Say we have two sequences of integers $a = \{a_1 \dots a_n\}$ and $b = \{b_1 \dots b_n\}$, where $a_i, b_i \in \mathbb{Z}_q$, but we know some value $p<q$ such that $0 \leq a_i < p$.
We want to compute the cyclic convolution of these sequences over the larger field $\mathbb{Z}_q$ ($a \circledast b$). Naively, we could compute an FFT for each sequence, multiply component-wise, and then compute the inverse FFT. This takes 3 FFT's of length $n$, and $n$ $q$-bit multiplications.
Now, imagine that we keep $a$ fixed but want to compute the cyclic convolution against many different $b$'s. Assume that we are given the $b$'s in FFT form, and can produce a result in FFT form.
Then we can precompute and store the FFT of $a$, and our runtime will be quite fast, since we no longer need to compute any FFT's. Our storage will be $n \log q$ bits, for the FFT form of $a$ over $\mathbb{Z}_q$.
Can we exploit the fact that $p<q$ to reduce our storage costs? Specifically, can we store only $\approx n \log p$ bits about $a$, and still compute the convolutions with only $n$ $q$-bit multiplications? It's ok to impose some requirements of $p$ or $q$ (ex: $p|q$, $q$ is prime), or even drop use of the FFT altogether and use some other evaluation form that takes $O(n^2)$ to convert from or to.

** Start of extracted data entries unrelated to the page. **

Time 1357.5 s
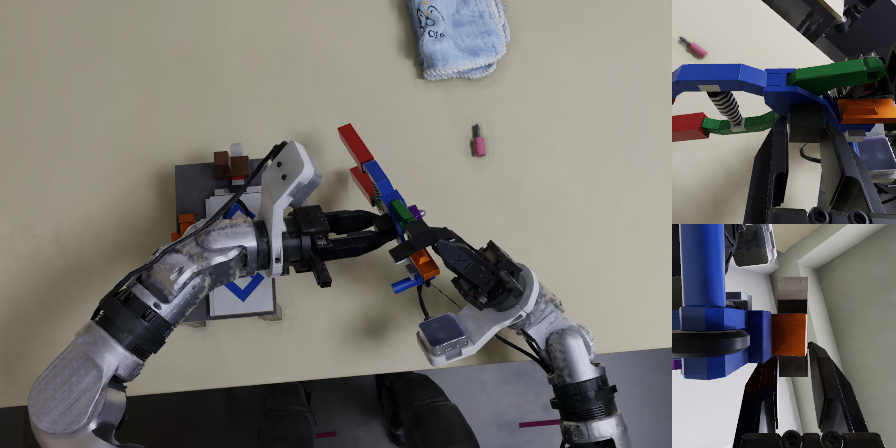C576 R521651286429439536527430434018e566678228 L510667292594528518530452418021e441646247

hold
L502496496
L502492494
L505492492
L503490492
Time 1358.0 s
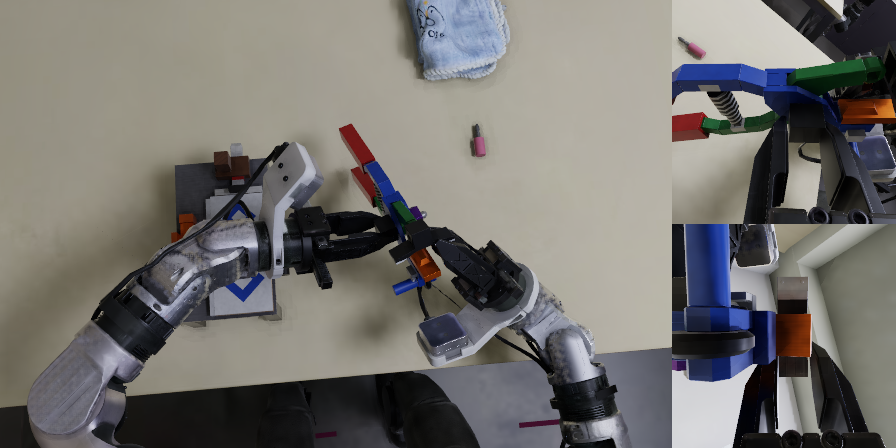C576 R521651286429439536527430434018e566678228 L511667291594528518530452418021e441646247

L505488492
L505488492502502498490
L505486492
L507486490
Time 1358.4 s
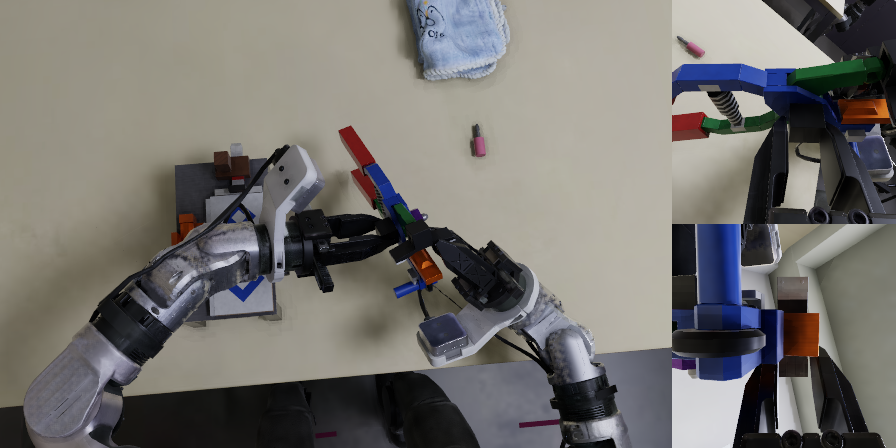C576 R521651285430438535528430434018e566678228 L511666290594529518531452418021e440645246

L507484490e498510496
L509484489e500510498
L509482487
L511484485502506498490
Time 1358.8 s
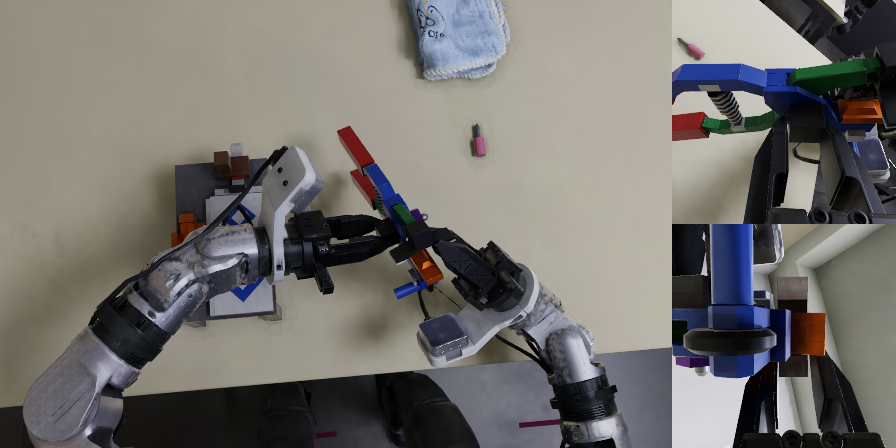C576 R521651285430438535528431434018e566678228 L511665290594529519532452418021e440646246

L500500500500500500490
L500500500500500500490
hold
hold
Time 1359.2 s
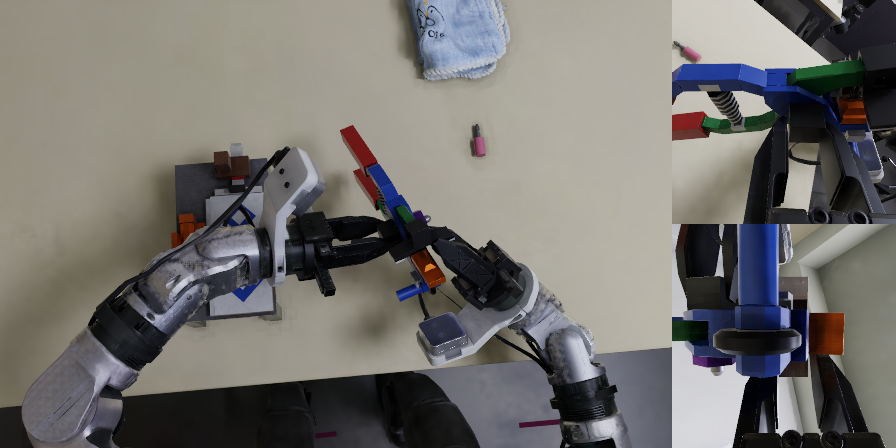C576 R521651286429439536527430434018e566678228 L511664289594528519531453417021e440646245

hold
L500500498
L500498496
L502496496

Here's a solution that works for some values of $n,p,q$:
Assume $q=\Pi_i q_i$ for several prime $q_i < p$ for $i \in [1,k]$. Choose a modulus $M \ge np^2$. By CRT, we can decompose the convolution between $a$ and $b$ into $k$ convolutions, each between $a$ and $b \bmod q_i$. By our choice of $M$ and because $q_i < p$, we can just do each of these convolutions over $\Bbb Z_M$. The reason this works is that, over the integers, a convolution between $b \bmod q_i$ and $a$ can produce a maximum value of $np^2$, so we will not wrap around $M$ when computing over $\Bbb Z_M$. Then we can reduce the mod $M$ results mod $q_i$, and apply the CRT to recover the value mod $q$.
Say we choose $M$ so that it is 'FFT friendly' - that is, it has a primitive $2n$-th root of unity. Then we can now get away with just storing the $a$ value in FFT form over $\Bbb Z_M$. This is $n \log M = n (2\log p + \log n)$ bits, which could be much less than $n \log q$ bits, depending on the values of $n, p, q$. The server must perform $k = \log q / \log p$ multiplications of $\log M$-bit words now, instead of a single $\log q$-bit multiplication. The technique works best when $q$ is much larger than $p$ and $n$.